When using three equivalents of PPh₃ per Rh, Q and A/B were again the main catalyst species observed throughout the reaction, with the appearance dimer V at the expense of in-cycle Q once the substrate had been consumed (Fig. 11). The build-up of the at-cycle hydrido-phosphine complexes A/B again mirrored substrate consumption, but with three equivalents of PPh₃ a small amount of a new Rh species was detected at 23.7 ppm (¹J_Rh–P = 157 Hz) and 22.1 ppm (¹J_Rh–P = 127 Hz) in the ³¹P{¹H} NMR spectra (Fig. S15†) which was characterised as the tris-PPh₃ Rh-carbonyl dimer U (Scheme 3). The solid-state structure of U was also confirmed by X-ray crystallography on a post-reaction sample that confirmed the dimer structure with two μ(CO) groups between the metals as reported previously.³⁸

Increasing the ligand loading to six equivalents under otherwise identical reaction conditions caused a similar profile of A/B during the catalysis, with increasing amounts as the reaction progressed to completion (Fig. 12) to reach 1 mM (40% of all Rh) after 8 hours. With an excess of free PPh₃ present the bis-phosphine hydrido complex A/B was stable without any detectable dimer formation during turnover. Due to the excess CO still present in solution, no tris-phosphine hydrido complex C/D was observed to form either. As with lower ligand loadings, a transient trace of the in-cycle acyl intermediate Q was present during turnover that reached a maximum of 0.5 mM (20% of all Rh) when the rate of the catalysis was highest, then decaying to A/B as the reaction approached completion. Only traces of dimers U and V were observed by ³¹P{¹H} NMR after 16 hours under reaction conditions (Fig. S16 and S17†).

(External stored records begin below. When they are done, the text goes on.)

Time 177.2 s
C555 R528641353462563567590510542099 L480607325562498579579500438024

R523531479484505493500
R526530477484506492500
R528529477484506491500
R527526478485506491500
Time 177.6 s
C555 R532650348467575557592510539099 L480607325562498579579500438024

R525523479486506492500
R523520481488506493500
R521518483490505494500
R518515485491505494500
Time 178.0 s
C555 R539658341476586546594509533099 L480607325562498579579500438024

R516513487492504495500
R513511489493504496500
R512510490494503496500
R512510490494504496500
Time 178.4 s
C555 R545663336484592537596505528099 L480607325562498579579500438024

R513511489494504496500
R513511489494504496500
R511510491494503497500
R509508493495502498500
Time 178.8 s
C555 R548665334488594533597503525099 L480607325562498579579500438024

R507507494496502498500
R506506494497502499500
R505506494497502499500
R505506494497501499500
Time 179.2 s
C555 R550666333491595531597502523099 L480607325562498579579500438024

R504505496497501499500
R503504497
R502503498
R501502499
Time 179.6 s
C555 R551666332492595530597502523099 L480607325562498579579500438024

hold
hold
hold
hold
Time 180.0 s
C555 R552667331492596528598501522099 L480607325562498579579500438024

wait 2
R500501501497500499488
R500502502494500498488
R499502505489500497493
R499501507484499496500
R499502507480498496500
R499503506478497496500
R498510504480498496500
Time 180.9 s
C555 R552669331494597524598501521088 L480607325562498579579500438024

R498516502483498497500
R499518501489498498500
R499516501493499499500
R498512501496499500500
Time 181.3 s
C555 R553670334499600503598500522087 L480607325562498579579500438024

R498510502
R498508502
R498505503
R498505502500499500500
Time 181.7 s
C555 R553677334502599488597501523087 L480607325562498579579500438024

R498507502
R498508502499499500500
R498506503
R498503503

When changing the H₂/CO ratio from 1 : 1 to 3 : 1 with six equivalents of PPh₃, hydroformylation catalysis was 40% faster with qualitatively the same trace of A/B over time (Fig. 13). With more H₂ present no acyl intermediate Q was observed during turnover, but a small amount of the tris-phosphine hydrido complex C/D formed under these CO-lean conditions. Both A/B and C/D were found to be stable under these conditions with no detectable amounts of dimers U or V in the ³¹P{¹H} NMR spectra (Fig. S18†). Correspondingly, the concentrations of the at-cycle resting states A/B + C/D reached up to 2.4 mM (>95% of all Rh) towards the end of the reaction, evidencing negligible Rh-carbonyl cluster formation under these conditions.

Using 10 equivalents of PPh₃ per Rh with 1 : 1 syngas the catalysis was 10% slower than with 3–6 equivalents (see also Fig. 5), and catalyst distribution was further pushed into the at-cycle complexes A/B with no traces of acyl intermediate Q detected (Fig. 14). As when using 6 equivalents of PPh₃ and 3 : 1 H₂/CO (Fig. 13), the phosphine hydrido complexes were stable towards dimerization to U or V with 10 equivalents of PPh₃ but only made up 1.6 mM (65% of all Rh) indicating the formation of some ¹H and ³¹P NMR silent Rh-carbonyl clusters.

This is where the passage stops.